Hole realised that he was not going to get much further. So did Davis. Maitland took up the last line of their planned approach.
“You’ve told us of your partnership arrangement with your brother,” he began. Ms Garland looked as though she was about to veto the topic. She leant forward, her gold-topped pen vibrating with concern at what next to note. Maitland moved carefully on.
“It is not our business to query its standing in law”, he said, to the partial easement of the solicitor, “but can I, once again please, clarify when this agreement between you was made. Before or after what you now tell us was the guarantee of support from the, I take it, Hungarian Government?”
“After. I’m not ashamed of that. I told Alan. It was a way, as he could see, to ensuring the underpinning of his scheme. Family ties apart, Hungarians have quite a few ducks themselves, you know, and provide a number of our annual bird migrants in addition to the human ones.”
This last sally eased the tension somewhat even if, Hole had to acknowledge inwardly, it rather closed off any further progress. For now. Something, some vital piece of evidence directly linking Galina – or, he now had to admit, someone else – with the killings was missing. But what? He couldn’t see where anything new, anything strikingly additional, was going to come from. With reluctance, he worked his way, mainly by platitudes, eked out by courtesies and appreciation for both their times, to an end. He was not looking forward to the debriefing session with Davis that would now have to follow. This was not because he feared the man’s criticism, even though he felt that he might have conducted the interview to better effect, but that despite their efforts it seemed they were no more than back at square one. Galina was convincing in her way. She had not been at the site of the first killing; she had never had or even seen the murder weapon; she had been unobservant at the second site; and, she claimed, not only had she made a verbal financial agreement with her brother Alan, but had also agreed with him to allow room in the grounds for a Hungarian cultural centre. If Jeremy had no sympathy with the land of his forefathers it would appear that Alan had. And had stood to benefit from it. Oh dear! Who would envy the lot of the investigating policeman?

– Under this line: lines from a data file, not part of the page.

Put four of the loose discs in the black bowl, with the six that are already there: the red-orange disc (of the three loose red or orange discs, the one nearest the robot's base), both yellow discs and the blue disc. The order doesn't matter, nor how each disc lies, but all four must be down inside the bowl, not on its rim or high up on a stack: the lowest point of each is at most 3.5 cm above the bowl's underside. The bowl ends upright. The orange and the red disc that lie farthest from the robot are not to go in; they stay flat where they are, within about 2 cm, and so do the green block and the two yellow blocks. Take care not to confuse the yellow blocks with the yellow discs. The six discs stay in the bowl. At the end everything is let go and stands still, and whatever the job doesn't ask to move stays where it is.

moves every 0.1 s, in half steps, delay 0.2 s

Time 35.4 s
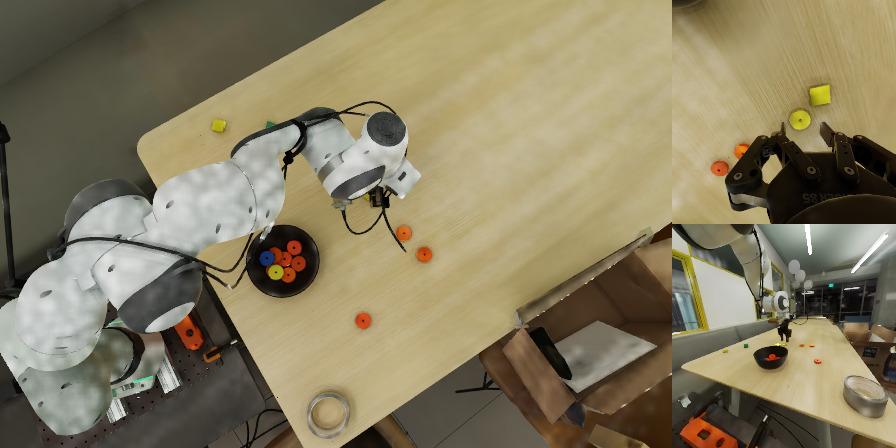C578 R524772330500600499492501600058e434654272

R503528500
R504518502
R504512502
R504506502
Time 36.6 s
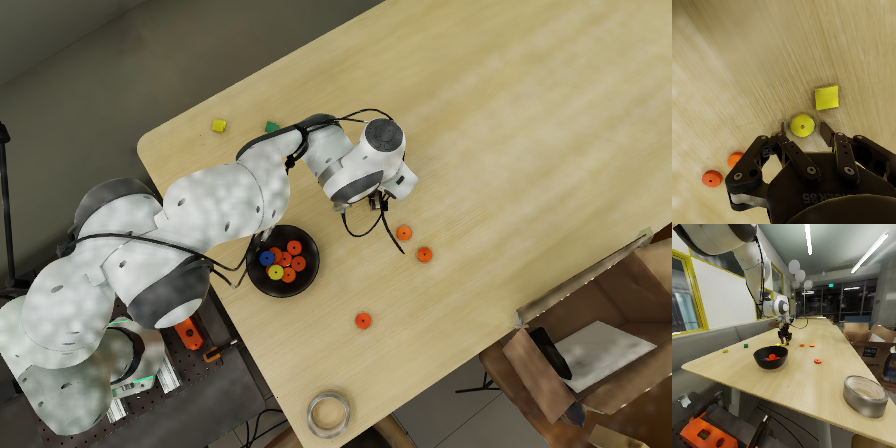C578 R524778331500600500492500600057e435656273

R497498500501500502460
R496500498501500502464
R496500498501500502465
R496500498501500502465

When, after more semi-grovelling and profuse thanks for the time and help given, the two dominant ladies had left, Davis went direct to the core of the matter as he then saw it.
“Where now? I saw her as something of a sitting duck, I suppose. Didn’t we all? Now what? Alibis to be checked, for sure, but not much give, was there?”
“Maitland will be on to that alibi for the morning of Alan’s killing without delay, sir. Easy enough to confirm if Mrs Foxley and Mrs Lakatos did arrive at the Hungarian embassy, and at what time. But by which train? There’s a chance we might find a witness to their journey. Shared the same train. Same coach? Who knows. Even a great London taxi driver from Paddington might leap to our aid. Yet I have my doubts. After Galina’s performance here, I doubt also if there will be much slack in her story. However, needs must. Set to first thing, young Douglas! Dig around all you can.”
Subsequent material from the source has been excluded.